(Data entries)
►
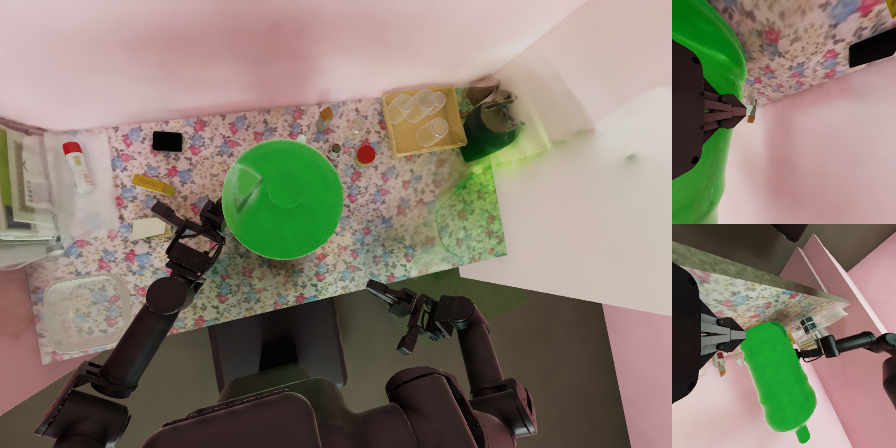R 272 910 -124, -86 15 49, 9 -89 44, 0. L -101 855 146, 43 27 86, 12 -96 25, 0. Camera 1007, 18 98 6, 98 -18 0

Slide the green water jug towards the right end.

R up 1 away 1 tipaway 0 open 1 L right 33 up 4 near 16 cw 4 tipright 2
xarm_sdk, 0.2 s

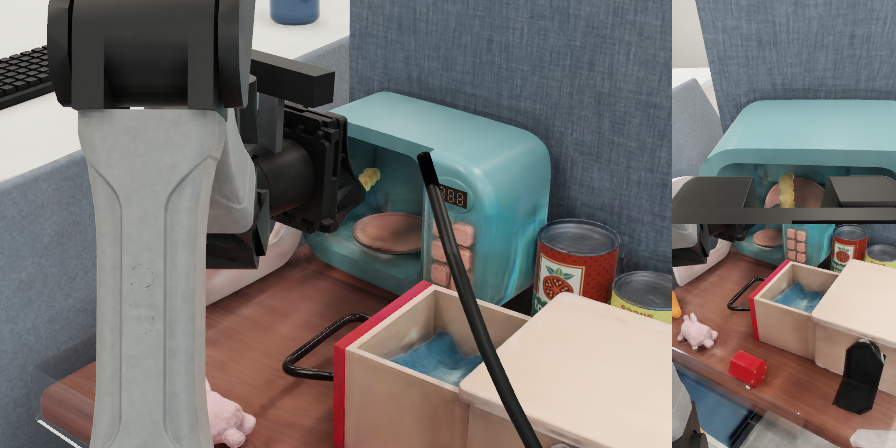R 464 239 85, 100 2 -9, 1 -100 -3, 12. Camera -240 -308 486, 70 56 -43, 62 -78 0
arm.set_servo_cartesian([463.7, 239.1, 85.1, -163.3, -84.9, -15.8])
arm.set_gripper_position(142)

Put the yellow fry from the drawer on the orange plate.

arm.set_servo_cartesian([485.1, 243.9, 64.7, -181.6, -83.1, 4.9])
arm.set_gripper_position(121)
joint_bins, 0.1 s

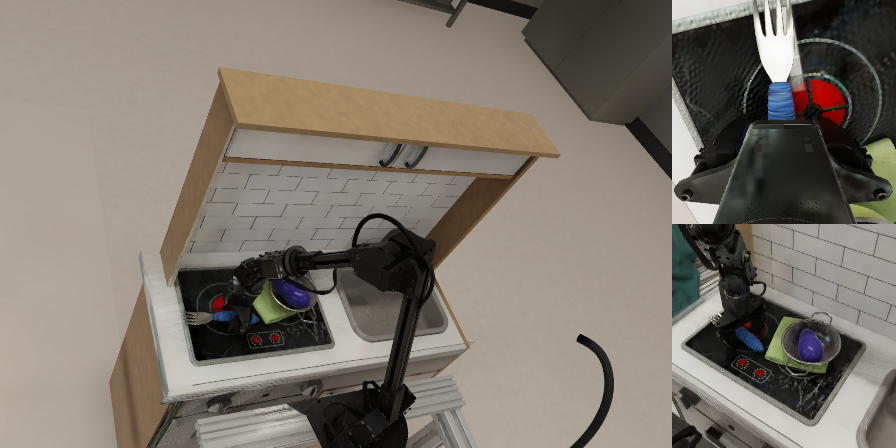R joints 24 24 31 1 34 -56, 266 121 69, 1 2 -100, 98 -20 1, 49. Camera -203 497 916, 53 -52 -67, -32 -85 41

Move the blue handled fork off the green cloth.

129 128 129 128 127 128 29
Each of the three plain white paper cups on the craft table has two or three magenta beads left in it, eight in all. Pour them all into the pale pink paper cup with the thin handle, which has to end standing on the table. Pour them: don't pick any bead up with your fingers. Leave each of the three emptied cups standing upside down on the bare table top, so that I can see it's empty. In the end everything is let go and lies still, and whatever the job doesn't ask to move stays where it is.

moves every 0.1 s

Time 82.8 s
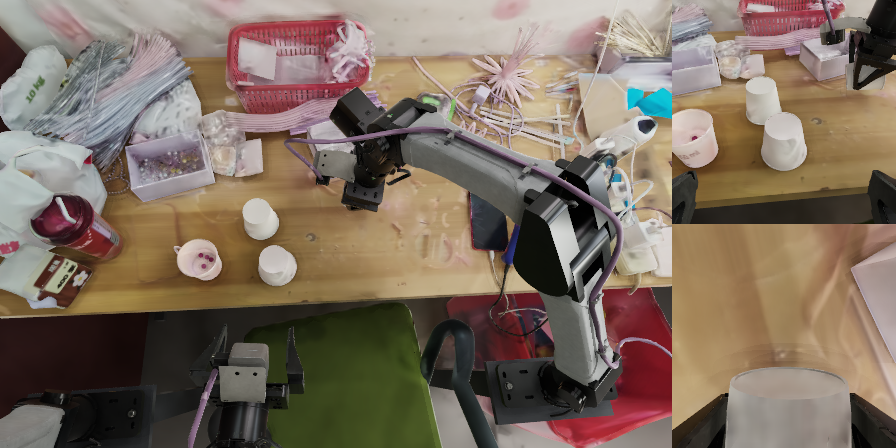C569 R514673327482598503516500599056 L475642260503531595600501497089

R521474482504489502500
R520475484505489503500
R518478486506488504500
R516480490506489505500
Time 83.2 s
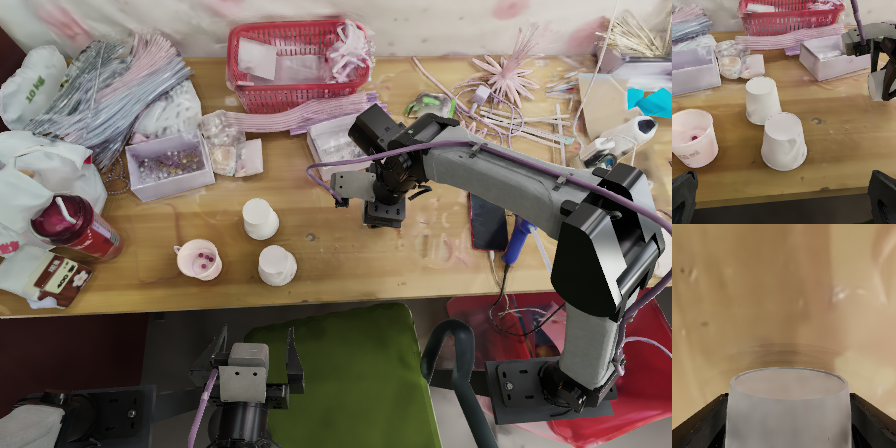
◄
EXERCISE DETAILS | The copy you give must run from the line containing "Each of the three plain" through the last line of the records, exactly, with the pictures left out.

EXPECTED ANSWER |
Each of the three plain white paper cups on the craft table has two or three magenta beads left in it, eight in all. Pour them all into the pale pink paper cup with the thin handle, which has to end standing on the table. Pour them: don't pick any bead up with your fingers. Leave each of the three emptied cups standing upside down on the bare table top, so that I can see it's empty. In the end everything is let go and lies still, and whatever the job doesn't ask to move stays where it is.

moves every 0.1 s

Time 82.8 s
C569 R514673327482598503516500599056 L475642260503531595600501497089

R521474482504489502500
R520475484505489503500
R518478486506488504500
R516480490506489505500
Time 83.2 s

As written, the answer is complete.